La bonne nouvelle pour la croissance de la productivité mondiale est que nous voyons ces nouvelles idées prospérer dans les grandes économies, un héritage direct des liens qui ont été tissés à l’ère de la mondialisation. Et l’Europe, contrairement à ce que certains pensent peut-être, est bien placée pour tirer parti de ces idées.

L’Union européenne représente environ un cinquième des publications les plus citées dans le monde, des brevets et des recherches - alors qu’elle compte moins de 7 % de la population mondiale[11] - et cette activité innovante concerne des secteurs-clés tels que l’IA et l’apprentissage automatique.

Selon une étude, l’Europe bénéficie de plus de talents dans l’IA que les États-Unis, avec plus de 120 000 personnes actives dans ce domaine, tandis que, l’année dernière, l’Europe cumulait un tiers du capital de départ total investi dans l’IA et l’apprentissage automatique dans les deux économies[12].

Notre région compte également de nombreuses entreprises innovantes dans d’autres secteurs de pointe. Les entreprises manufacturières européennes opèrent souvent à la frontière mondiale, que ce soit dans la production de machines de photolithographie pour les puces électroniques avancées ou les robots industriels. En fait, la part de l’Europe sur le marché de ces robots est deux fois plus importante que celle de la Chine et plus de trente fois supérieure à celle des États-Unis[13].

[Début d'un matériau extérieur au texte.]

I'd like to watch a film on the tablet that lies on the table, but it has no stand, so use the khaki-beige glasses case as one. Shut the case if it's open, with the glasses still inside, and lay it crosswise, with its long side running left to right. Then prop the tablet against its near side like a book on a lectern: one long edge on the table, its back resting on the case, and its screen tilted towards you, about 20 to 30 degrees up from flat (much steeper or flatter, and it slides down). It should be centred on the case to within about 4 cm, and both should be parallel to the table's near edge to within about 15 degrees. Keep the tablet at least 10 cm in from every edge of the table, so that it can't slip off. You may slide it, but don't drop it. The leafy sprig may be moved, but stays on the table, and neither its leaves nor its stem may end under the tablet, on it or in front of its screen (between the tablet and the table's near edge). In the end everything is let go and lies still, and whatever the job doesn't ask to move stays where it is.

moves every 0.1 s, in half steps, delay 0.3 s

Et de nombreuses entreprises parmi les plus performantes d’Europe ne sont même pas cotées en bourse. Sur les 2 700 « champions cachés » dans le monde, à savoir des petites et moyennes entreprises leaders mondiales sur leurs marchés de niche, plus de la moitié se trouvent en Allemagne, en Autriche et en Suisse[14].

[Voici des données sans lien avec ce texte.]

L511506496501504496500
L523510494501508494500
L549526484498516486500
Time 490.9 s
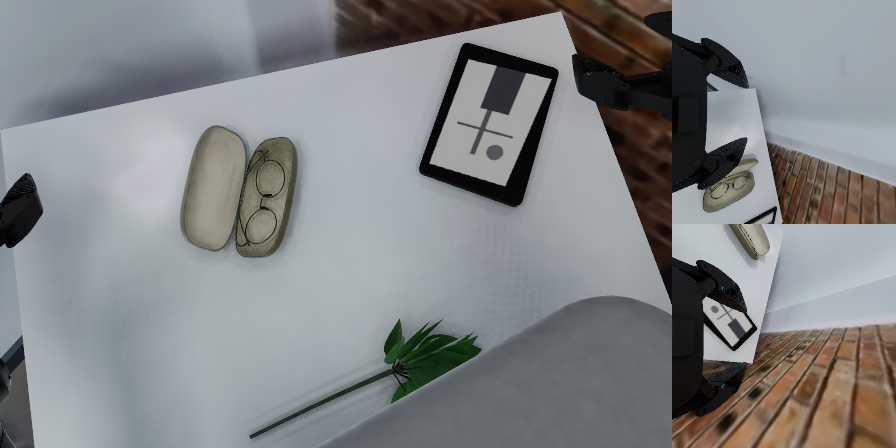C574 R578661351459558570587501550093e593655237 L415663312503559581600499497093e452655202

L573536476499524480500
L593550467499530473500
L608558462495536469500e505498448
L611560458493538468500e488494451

Mais à mesure que la mondialisation s’essouffle et que le changement technologique s’accélère, toutes les économies sont confrontées à des goulets d’étranglement dans la transformation de ces idées en une croissance soutenue de la productivité.

Et ces goulets d’étranglement concernent les trois mêmes domaines qui ont été essentiels dans la libération du potentiel des idées dans l’histoire : la traduction, la diffusion et l’ambition.

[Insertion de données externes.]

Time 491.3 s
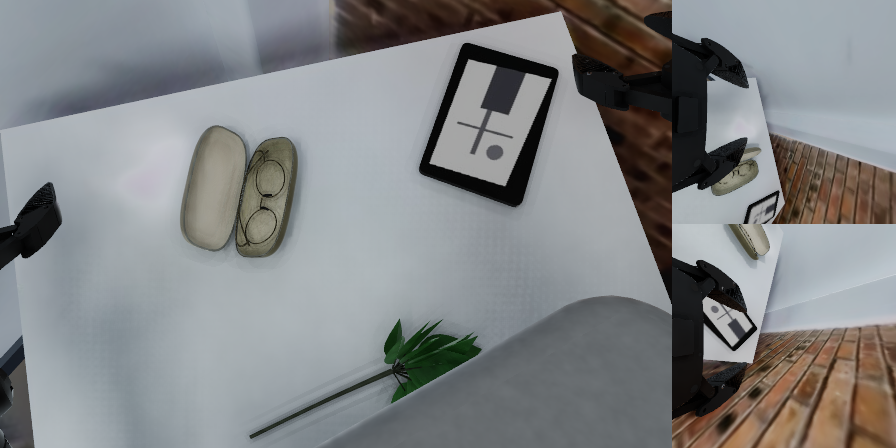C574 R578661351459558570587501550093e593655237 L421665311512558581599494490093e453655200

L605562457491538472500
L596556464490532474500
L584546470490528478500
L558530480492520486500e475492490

La question qui se pose à nous est par conséquent la suivante : comment pouvons-nous briser ces goulets d'étranglement ?

Éliminer les goulets d’étranglement

Traduction

Permettez-moi de commencer par le premier goulet d’étranglement, la traduction.

Pour traduire de nouvelles idées en projets commercialisables, les écosystèmes économiques doivent être adaptés aux exigences spécifiques des technologies d’aujourd’hui.

Nous avons besoin de systèmes financiers qui nous permettent d’investir massivement dans les entreprises innovantes.

Des secteurs tels que l’IA, par exemple, ont besoin de beaucoup de capitaux de départ pour développer leur puissance de calcul et leur capacité de serveur. Selon les leaders du secteur, les coûts d’entraînement des modèles d’IA devraient être multipliés par dix en l’espace d’un an, et pourraient bientôt atteindre 5 à 10 milliards de dollars[15].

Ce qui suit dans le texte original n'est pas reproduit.